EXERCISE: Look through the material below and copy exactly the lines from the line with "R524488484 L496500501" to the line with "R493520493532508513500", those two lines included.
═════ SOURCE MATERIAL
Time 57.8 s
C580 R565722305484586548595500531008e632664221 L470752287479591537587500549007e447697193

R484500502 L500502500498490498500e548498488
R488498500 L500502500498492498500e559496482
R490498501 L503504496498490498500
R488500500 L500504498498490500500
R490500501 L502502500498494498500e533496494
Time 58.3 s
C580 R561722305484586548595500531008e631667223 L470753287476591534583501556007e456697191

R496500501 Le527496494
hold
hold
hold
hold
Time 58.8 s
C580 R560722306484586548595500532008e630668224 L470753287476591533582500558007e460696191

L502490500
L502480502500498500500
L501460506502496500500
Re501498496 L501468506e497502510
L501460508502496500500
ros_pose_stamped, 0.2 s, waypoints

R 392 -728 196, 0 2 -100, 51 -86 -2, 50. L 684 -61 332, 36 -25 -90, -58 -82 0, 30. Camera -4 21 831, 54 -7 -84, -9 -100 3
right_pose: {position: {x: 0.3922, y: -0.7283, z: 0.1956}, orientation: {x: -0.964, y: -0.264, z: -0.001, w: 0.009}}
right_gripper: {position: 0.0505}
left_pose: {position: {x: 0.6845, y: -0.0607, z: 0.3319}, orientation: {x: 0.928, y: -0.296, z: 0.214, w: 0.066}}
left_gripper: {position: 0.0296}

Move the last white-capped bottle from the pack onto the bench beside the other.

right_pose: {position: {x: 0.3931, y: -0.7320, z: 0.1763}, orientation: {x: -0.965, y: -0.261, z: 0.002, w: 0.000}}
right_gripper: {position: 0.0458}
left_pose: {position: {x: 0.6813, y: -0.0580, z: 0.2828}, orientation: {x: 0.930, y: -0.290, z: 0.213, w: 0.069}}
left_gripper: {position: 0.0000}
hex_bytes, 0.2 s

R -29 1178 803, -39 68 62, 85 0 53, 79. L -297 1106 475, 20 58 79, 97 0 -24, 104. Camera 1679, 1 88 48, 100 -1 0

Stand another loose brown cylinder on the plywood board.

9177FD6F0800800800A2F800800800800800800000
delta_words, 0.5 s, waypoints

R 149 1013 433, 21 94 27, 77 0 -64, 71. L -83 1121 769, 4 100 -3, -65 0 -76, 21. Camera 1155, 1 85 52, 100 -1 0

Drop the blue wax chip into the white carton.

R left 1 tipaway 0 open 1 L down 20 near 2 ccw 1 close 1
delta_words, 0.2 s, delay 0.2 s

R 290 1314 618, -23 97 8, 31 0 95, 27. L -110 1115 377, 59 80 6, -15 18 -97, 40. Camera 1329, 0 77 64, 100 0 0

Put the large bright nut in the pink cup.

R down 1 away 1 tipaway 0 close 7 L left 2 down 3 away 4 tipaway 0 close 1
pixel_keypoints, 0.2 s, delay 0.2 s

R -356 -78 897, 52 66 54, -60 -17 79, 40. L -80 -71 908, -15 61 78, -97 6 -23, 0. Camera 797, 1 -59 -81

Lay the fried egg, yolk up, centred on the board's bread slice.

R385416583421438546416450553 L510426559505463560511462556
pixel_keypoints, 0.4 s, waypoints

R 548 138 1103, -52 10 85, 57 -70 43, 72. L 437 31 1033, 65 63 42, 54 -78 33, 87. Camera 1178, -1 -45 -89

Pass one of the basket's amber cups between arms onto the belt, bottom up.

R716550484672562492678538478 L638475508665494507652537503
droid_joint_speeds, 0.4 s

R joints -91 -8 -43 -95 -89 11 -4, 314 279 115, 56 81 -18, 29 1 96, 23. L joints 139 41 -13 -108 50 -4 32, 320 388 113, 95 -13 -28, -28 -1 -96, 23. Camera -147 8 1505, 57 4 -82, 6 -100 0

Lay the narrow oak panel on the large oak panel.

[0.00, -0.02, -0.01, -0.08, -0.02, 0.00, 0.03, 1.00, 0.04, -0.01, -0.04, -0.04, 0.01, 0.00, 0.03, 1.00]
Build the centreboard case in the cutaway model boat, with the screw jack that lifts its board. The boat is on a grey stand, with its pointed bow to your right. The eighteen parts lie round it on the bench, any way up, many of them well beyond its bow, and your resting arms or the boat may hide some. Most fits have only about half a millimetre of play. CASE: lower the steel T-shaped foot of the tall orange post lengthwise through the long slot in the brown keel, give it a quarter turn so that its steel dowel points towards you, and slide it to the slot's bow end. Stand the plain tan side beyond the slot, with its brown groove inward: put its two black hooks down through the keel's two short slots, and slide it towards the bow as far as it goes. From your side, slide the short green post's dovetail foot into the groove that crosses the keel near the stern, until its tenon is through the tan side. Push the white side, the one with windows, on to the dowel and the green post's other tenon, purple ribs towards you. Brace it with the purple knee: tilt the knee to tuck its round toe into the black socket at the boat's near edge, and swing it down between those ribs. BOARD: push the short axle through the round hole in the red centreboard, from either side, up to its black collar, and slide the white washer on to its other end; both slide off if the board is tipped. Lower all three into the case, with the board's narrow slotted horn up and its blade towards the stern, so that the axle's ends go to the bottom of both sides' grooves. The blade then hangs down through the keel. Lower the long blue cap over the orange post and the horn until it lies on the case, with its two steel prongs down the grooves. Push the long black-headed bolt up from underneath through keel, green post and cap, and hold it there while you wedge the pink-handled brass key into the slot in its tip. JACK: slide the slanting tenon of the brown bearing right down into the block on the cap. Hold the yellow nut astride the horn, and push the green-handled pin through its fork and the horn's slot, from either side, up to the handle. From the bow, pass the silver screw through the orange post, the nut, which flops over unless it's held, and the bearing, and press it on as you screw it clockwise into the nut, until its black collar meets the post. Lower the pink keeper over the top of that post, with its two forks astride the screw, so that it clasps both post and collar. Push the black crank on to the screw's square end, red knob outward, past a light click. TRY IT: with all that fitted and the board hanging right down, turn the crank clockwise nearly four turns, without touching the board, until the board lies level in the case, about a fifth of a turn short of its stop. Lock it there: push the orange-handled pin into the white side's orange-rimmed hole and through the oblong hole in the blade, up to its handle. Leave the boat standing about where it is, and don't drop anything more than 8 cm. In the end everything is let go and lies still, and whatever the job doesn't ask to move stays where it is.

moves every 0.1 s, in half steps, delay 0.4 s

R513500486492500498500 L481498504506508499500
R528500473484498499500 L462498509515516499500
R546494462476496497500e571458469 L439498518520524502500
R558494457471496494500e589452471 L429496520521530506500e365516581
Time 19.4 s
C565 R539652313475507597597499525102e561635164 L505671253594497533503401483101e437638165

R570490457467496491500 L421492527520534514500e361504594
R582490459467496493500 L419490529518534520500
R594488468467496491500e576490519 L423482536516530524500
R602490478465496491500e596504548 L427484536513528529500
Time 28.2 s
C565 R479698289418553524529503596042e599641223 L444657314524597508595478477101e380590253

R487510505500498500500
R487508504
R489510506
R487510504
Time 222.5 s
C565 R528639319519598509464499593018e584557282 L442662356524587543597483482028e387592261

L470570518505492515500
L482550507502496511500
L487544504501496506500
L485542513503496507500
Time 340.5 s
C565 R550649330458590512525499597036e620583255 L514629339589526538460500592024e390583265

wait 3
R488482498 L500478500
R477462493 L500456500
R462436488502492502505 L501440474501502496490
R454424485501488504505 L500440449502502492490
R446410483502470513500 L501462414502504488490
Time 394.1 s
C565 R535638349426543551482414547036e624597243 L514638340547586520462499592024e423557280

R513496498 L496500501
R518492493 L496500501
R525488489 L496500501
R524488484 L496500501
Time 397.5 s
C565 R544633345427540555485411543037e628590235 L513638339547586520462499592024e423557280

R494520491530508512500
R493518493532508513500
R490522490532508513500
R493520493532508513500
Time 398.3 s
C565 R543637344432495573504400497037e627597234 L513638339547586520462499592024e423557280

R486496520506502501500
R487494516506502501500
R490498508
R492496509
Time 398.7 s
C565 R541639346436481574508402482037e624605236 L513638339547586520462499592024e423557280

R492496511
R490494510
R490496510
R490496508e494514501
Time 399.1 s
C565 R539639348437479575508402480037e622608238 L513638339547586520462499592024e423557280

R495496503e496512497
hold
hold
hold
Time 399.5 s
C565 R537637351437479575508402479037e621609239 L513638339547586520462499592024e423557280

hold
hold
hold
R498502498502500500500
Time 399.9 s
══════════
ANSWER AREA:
R524488484 L496500501
Time 397.5 s
C565 R544633345427540555485411543037e628590235 L513638339547586520462499592024e423557280

R494520491530508512500
R493518493532508513500
R490522490532508513500
R493520493532508513500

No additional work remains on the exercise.